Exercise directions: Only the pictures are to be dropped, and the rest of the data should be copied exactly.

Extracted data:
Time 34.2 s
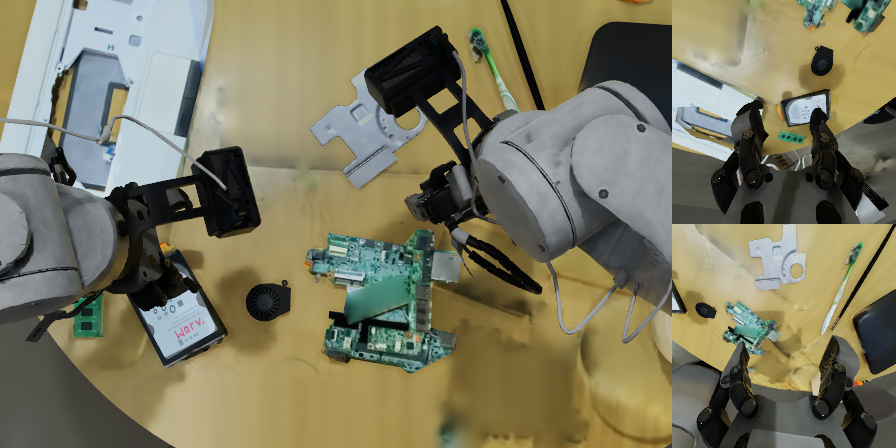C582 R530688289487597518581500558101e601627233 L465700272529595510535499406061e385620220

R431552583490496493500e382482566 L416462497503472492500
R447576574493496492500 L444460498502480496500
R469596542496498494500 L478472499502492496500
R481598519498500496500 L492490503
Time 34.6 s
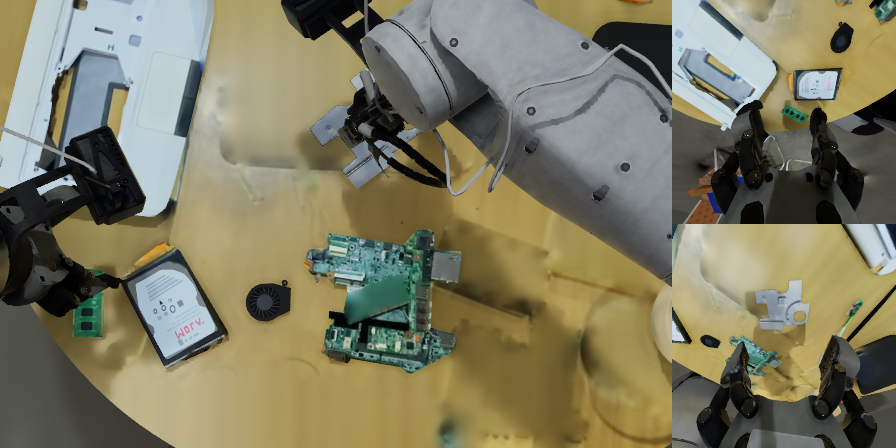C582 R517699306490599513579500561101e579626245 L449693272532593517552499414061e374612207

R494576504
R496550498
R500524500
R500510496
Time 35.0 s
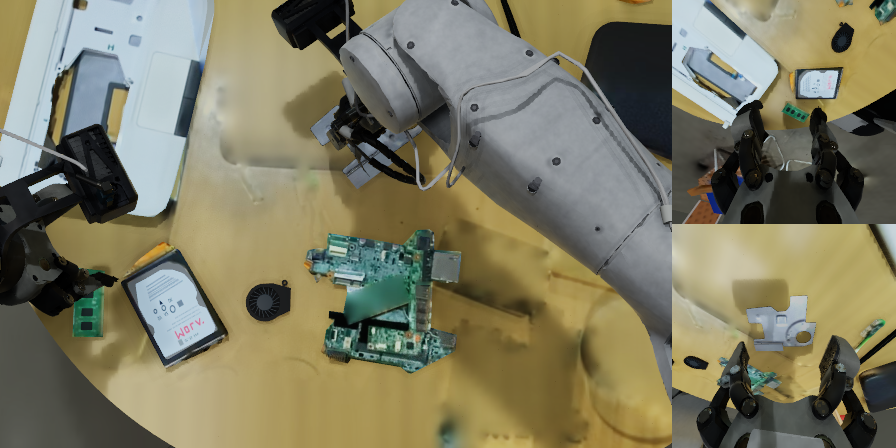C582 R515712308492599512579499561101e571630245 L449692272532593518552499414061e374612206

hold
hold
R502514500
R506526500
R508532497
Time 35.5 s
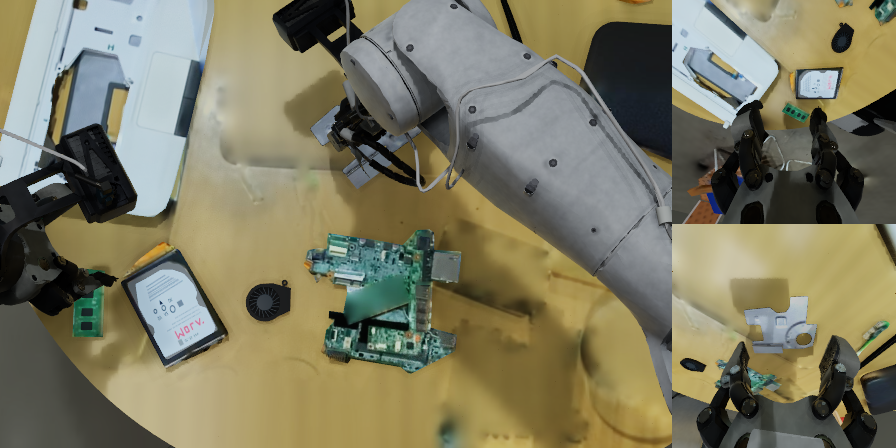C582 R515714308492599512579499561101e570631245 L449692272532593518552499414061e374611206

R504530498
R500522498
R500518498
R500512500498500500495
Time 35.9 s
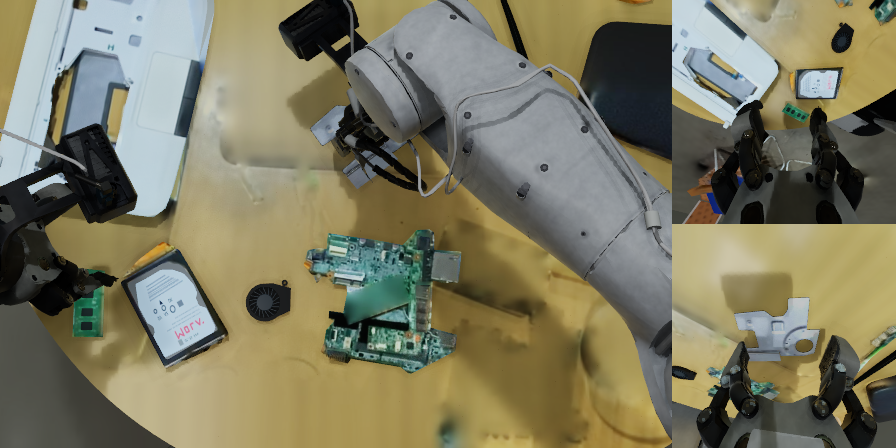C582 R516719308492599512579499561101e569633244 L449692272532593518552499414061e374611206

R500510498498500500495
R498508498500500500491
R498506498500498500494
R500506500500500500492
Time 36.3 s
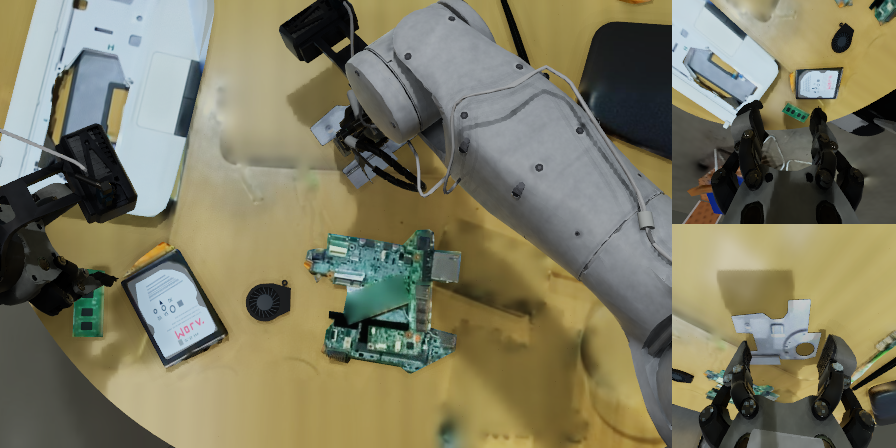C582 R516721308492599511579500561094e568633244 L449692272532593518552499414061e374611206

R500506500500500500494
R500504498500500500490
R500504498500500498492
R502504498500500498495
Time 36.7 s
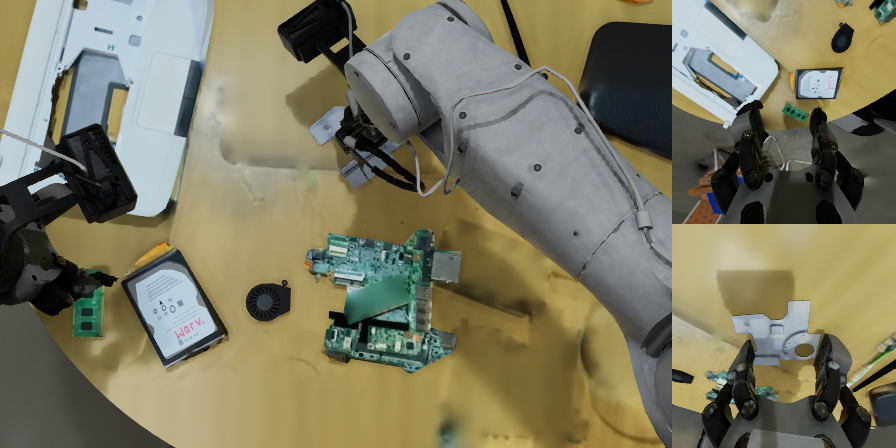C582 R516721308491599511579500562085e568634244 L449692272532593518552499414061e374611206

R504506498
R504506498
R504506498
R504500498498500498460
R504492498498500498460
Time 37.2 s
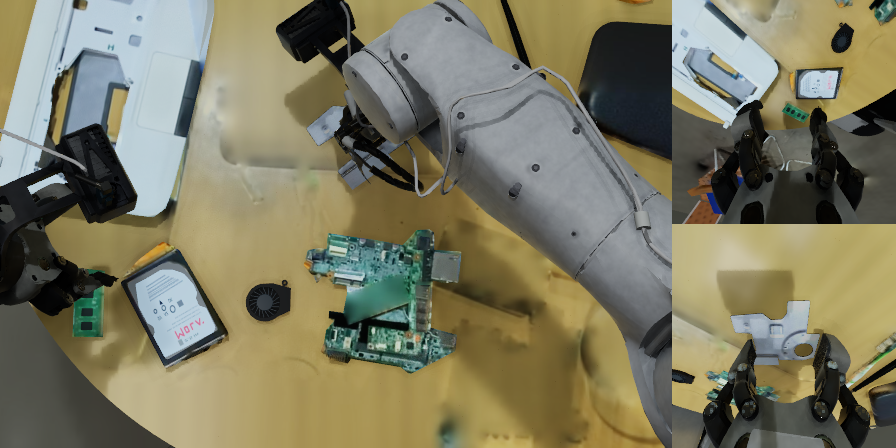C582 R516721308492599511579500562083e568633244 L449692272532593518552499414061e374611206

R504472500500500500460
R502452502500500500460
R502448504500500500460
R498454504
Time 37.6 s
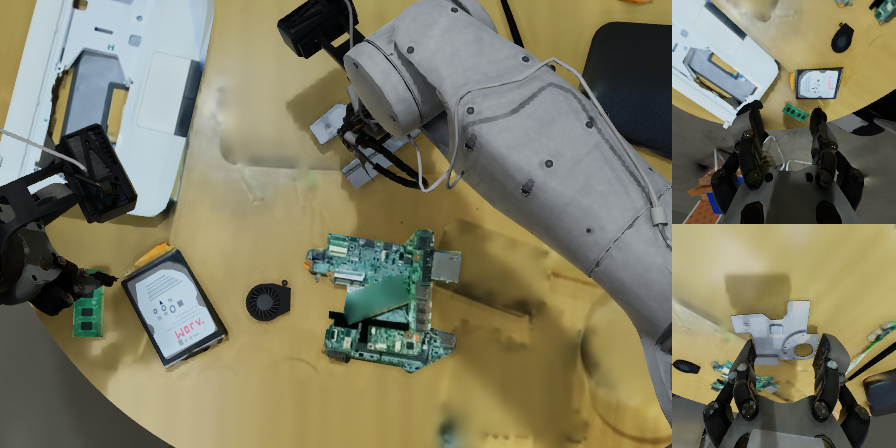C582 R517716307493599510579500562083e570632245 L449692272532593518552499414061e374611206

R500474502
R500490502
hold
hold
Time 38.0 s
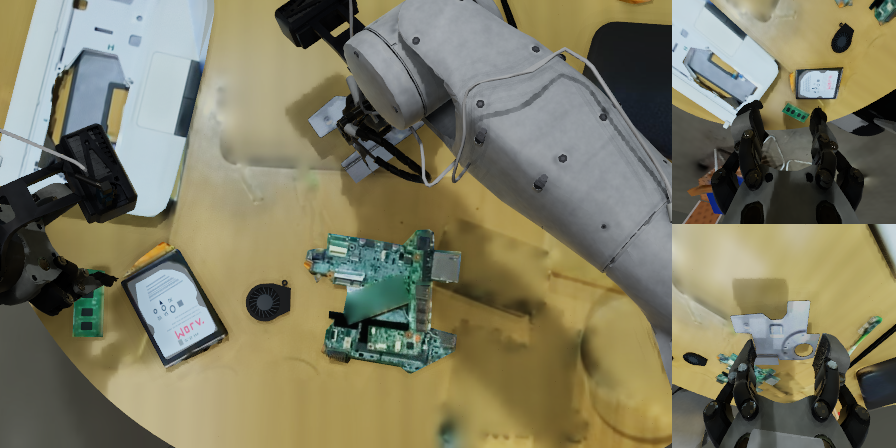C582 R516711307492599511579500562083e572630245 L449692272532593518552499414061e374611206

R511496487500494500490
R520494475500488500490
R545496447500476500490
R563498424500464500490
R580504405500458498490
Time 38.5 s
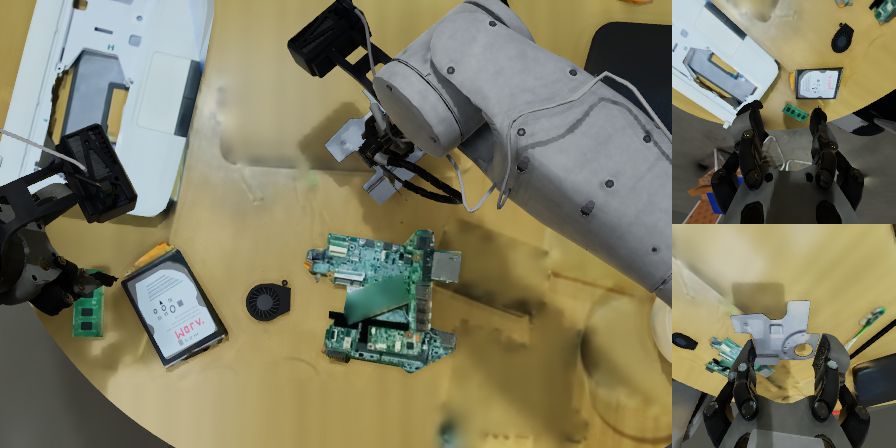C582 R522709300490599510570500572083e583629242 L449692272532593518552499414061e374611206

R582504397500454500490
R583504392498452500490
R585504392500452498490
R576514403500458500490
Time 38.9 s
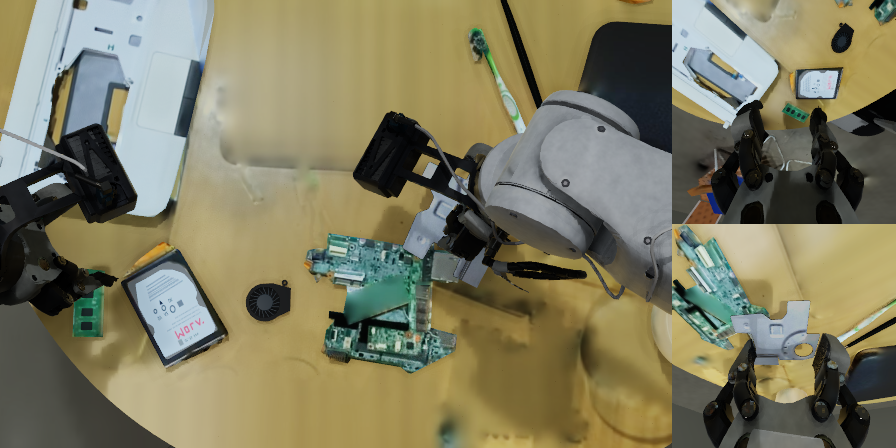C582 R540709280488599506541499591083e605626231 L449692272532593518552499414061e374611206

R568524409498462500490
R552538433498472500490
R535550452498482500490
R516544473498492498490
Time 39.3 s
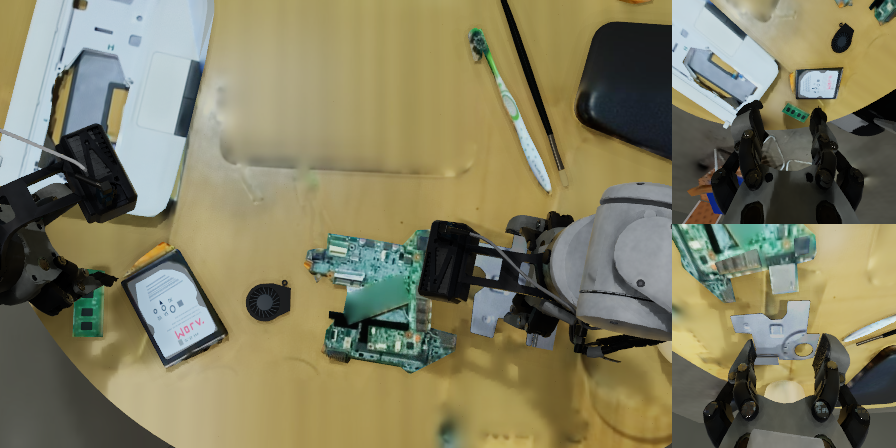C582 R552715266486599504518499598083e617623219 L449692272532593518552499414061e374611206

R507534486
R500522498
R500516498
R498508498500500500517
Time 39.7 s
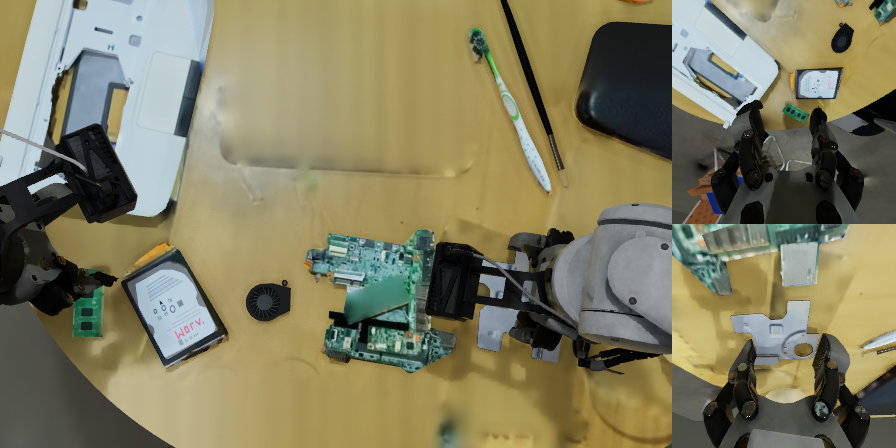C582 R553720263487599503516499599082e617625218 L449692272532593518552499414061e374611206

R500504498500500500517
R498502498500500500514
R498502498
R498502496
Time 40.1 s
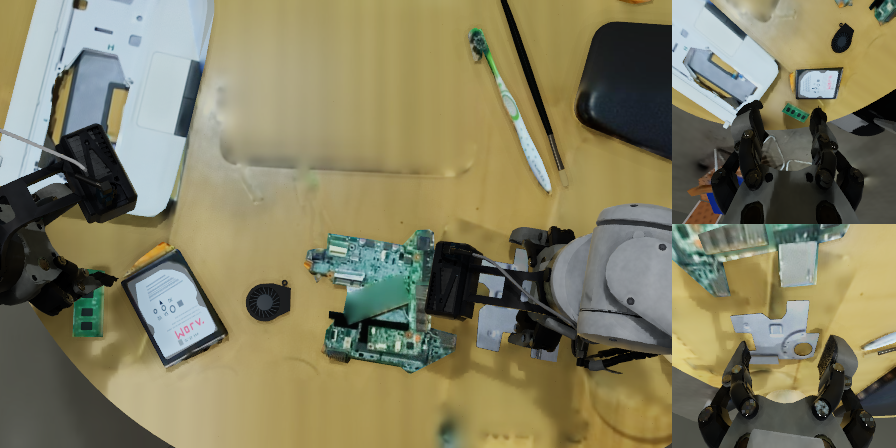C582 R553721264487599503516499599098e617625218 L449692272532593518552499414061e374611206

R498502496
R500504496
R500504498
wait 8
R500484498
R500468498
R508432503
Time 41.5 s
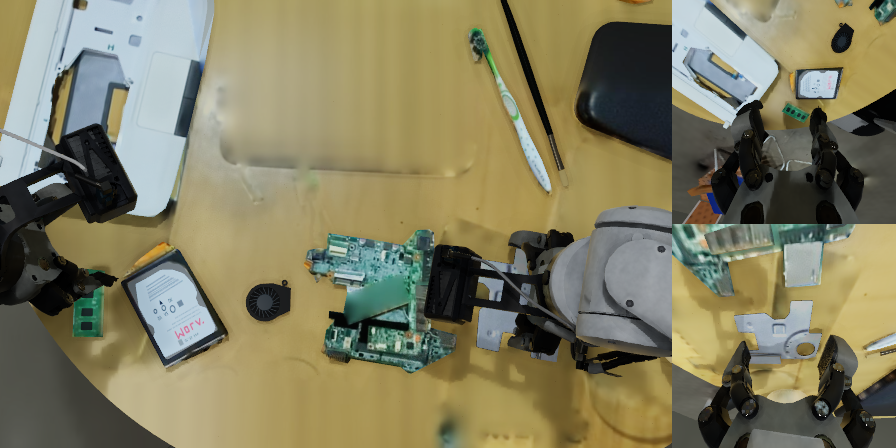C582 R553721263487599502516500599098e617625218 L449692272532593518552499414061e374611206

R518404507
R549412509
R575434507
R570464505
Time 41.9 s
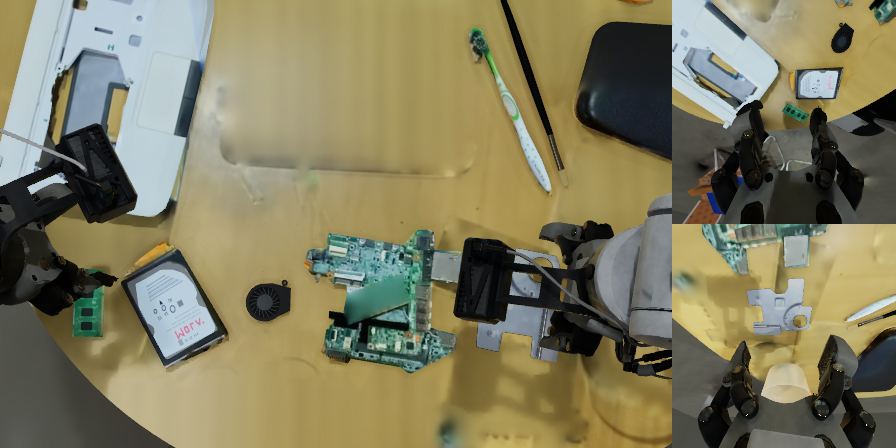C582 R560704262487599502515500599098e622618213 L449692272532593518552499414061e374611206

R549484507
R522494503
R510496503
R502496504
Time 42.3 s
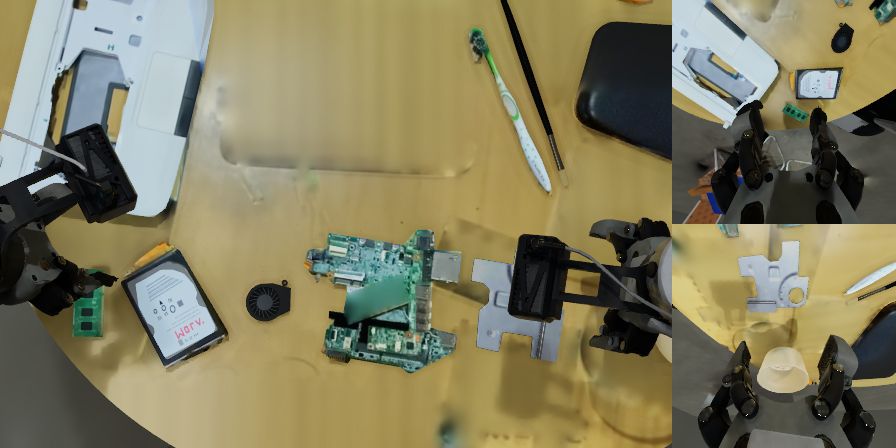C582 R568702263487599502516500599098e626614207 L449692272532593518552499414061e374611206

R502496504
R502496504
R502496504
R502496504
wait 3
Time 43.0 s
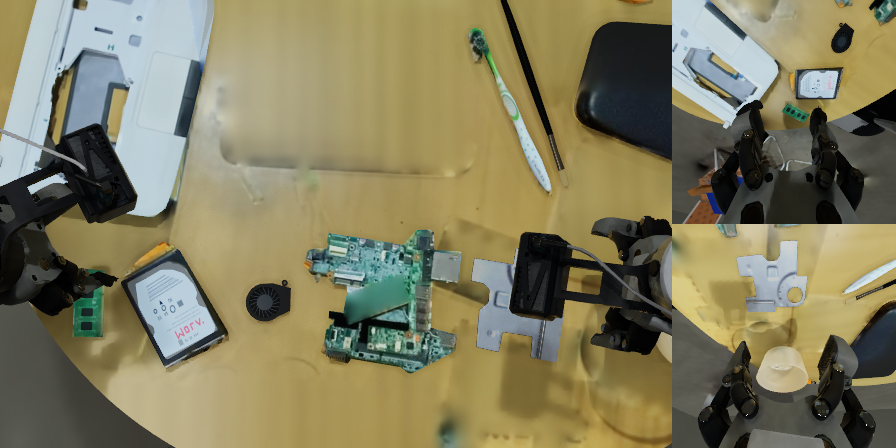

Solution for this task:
Time 34.2 s
C582 R530688289487597518581500558101e601627233 L465700272529595510535499406061e385620220

R431552583490496493500e382482566 L416462497503472492500
R447576574493496492500 L444460498502480496500
R469596542496498494500 L478472499502492496500
R481598519498500496500 L492490503
Time 34.6 s
C582 R517699306490599513579500561101e579626245 L449693272532593517552499414061e374612207

R494576504
R496550498
R500524500
R500510496
Time 35.0 s
C582 R515712308492599512579499561101e571630245 L449692272532593518552499414061e374612206

hold
hold
R502514500
R506526500
R508532497
Time 35.5 s
C582 R515714308492599512579499561101e570631245 L449692272532593518552499414061e374611206

R504530498
R500522498
R500518498
R500512500498500500495
Time 35.9 s
C582 R516719308492599512579499561101e569633244 L449692272532593518552499414061e374611206

R500510498498500500495
R498508498500500500491
R498506498500498500494
R500506500500500500492
Time 36.3 s
C582 R516721308492599511579500561094e568633244 L449692272532593518552499414061e374611206

R500506500500500500494
R500504498500500500490
R500504498500500498492
R502504498500500498495
Time 36.7 s
C582 R516721308491599511579500562085e568634244 L449692272532593518552499414061e374611206

R504506498
R504506498
R504506498
R504500498498500498460
R504492498498500498460
Time 37.2 s
C582 R516721308492599511579500562083e568633244 L449692272532593518552499414061e374611206

R504472500500500500460
R502452502500500500460
R502448504500500500460
R498454504
Time 37.6 s
C582 R517716307493599510579500562083e570632245 L449692272532593518552499414061e374611206

R500474502
R500490502
hold
hold
Time 38.0 s
C582 R516711307492599511579500562083e572630245 L449692272532593518552499414061e374611206

R511496487500494500490
R520494475500488500490
R545496447500476500490
R563498424500464500490
R580504405500458498490
Time 38.5 s
C582 R522709300490599510570500572083e583629242 L449692272532593518552499414061e374611206

R582504397500454500490
R583504392498452500490
R585504392500452498490
R576514403500458500490
Time 38.9 s
C582 R540709280488599506541499591083e605626231 L449692272532593518552499414061e374611206

R568524409498462500490
R552538433498472500490
R535550452498482500490
R516544473498492498490
Time 39.3 s
C582 R552715266486599504518499598083e617623219 L449692272532593518552499414061e374611206

R507534486
R500522498
R500516498
R498508498500500500517
Time 39.7 s
C582 R553720263487599503516499599082e617625218 L449692272532593518552499414061e374611206

R500504498500500500517
R498502498500500500514
R498502498
R498502496
Time 40.1 s
C582 R553721264487599503516499599098e617625218 L449692272532593518552499414061e374611206

R498502496
R500504496
R500504498
wait 8
R500484498
R500468498
R508432503
Time 41.5 s
C582 R553721263487599502516500599098e617625218 L449692272532593518552499414061e374611206

R518404507
R549412509
R575434507
R570464505
Time 41.9 s
C582 R560704262487599502515500599098e622618213 L449692272532593518552499414061e374611206

R549484507
R522494503
R510496503
R502496504
Time 42.3 s
C582 R568702263487599502516500599098e626614207 L449692272532593518552499414061e374611206

R502496504
R502496504
R502496504
R502496504
wait 3
Time 43.0 s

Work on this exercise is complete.